The Figure 2 is adapted with minor alterations in Figure 2 of the article entitled “A radical reimagining of fungal Two-Component regulatory systems by Bourret et al. 2021, Trends Microbiol 29(10):883–893. https://doi.org/10.1016/j.tim.2021.03.005

The Figure 3 is adapted with minor modifications in Figure 3 of the article entitled “The two-component signal transduction system and its regulation in Candida albicans by Liao et al. 2021. Virulence 12(1):1884-1899. DOI: 10.1080/21505594.2021.1949883

The complete caption for Figure 3 is shown below.

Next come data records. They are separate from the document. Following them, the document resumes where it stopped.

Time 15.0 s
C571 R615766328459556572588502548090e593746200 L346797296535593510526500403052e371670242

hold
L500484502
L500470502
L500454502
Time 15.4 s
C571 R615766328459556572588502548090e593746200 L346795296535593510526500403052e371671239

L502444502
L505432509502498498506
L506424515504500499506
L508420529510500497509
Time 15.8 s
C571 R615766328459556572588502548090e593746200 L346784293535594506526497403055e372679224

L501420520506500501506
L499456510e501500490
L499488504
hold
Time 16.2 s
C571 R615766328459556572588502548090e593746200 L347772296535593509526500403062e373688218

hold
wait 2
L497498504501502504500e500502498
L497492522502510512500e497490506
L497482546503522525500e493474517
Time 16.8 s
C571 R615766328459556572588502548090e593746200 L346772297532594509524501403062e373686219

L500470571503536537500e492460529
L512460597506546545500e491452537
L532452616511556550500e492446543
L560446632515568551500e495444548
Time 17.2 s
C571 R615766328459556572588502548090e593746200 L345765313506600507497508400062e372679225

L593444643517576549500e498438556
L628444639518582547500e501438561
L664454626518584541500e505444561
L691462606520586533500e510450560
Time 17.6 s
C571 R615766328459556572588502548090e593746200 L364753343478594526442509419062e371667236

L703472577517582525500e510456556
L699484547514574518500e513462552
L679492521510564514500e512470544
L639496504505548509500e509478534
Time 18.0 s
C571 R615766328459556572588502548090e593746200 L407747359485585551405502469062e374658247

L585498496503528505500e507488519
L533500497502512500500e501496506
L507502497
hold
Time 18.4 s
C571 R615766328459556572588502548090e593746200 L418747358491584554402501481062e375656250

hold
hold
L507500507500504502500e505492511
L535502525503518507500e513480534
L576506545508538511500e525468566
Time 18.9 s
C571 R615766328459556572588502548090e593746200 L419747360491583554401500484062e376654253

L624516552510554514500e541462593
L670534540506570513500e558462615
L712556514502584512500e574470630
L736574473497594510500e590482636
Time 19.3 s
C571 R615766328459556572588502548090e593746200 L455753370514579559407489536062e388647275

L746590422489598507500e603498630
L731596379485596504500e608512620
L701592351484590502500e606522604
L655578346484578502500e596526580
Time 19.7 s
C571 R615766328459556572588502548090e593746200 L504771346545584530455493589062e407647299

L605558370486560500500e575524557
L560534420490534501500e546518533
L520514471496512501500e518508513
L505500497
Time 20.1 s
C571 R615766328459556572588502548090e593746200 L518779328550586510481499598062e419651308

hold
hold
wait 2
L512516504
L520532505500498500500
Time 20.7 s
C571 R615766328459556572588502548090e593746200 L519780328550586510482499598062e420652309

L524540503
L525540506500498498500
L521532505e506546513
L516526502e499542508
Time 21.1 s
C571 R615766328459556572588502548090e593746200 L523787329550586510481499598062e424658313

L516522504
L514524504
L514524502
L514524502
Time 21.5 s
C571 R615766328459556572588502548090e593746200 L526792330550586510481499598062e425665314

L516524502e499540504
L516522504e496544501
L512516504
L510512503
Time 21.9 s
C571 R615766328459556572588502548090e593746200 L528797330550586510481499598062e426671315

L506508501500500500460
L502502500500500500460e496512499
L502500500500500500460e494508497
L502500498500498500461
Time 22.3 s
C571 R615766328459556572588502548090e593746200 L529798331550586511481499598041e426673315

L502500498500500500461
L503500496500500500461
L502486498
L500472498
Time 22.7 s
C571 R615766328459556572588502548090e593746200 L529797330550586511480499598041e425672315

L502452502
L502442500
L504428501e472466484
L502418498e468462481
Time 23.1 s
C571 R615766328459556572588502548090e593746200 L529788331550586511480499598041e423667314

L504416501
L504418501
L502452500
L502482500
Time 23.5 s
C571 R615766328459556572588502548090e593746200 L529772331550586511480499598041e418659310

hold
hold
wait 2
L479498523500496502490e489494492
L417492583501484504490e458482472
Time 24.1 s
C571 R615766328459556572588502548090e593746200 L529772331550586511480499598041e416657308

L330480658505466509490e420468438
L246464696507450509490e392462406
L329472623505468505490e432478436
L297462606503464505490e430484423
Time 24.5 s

The two-component systems (TCS) and their downstream signaling pathways exhibit variations among different fungal species. In most eukaryotes, TCS follows a multistep phosphotransfer model. However, the structure and signal transduction mechanisms of these systems differ across fungi. For instance, Saccharomyces cerevisiae possesses a single histidine protein kinase (HPK), while Candida albicanshas three HPKs, and Cryptococcus neoformans contains seven. The phosphorylation state of an HPK influences the phosphorylation efficiency of response regulators (RRs). In some cases, multiple HPKs regulate a single RR, whereas a single HPK can also control multiple RRs. The Figure 3 is adapted with minor modifications in color scheme and shape of boxes of Figure 3 of the article entitled “The two-component signal transduction system and its regulation in Candida albicans by Liao et al. 2021. Virulence 12(1):1884”. DOI: 10.1080/21505594.2021.1949883

The references that are missing in table 1 (column 5 (references), rows 2-4) are as follows including the full bibliographic details and also needs to be added in the reference list:

Mochochoko bm, pohl ch, o’neill hg (2023). Candida albicans-enteric viral interactions—the prostaglandin e2 connection and host immune responses. iscience 26(1). https://doi.org/10.1016/j.isci.2022.105870

Haas-Stapleton EJ, Lu Y, Hong S, Arita M, Favoreto S, Nigam S, Serhan CN, Agabian N (2007). Candida albicans modulates host defense by biosynthesizing the pro-resolving mediator resolvin E1. PLoS ONE 2(12), e1316. https://doi.org/10.1371/journal.pone.0001316

Mare L, Iatta R, Montagna MT, Luberto C, Del Poeta M (2005). APP1 transcription is regulated by inositol-phosphorylceramide synthase 1-diacylglycerol pathway and is controlled by ATF2 transcription factor in Cryptococcus neoformans. J Biol Chem 280(43), 36055-36064. DOI: 10.1074/jbc.M507285200

Conflict of Interest: Dr Mehboob-ur-Rahman is a member of the Editorial Board of “Functional & Integrative Genomics”.

The original article has been corrected.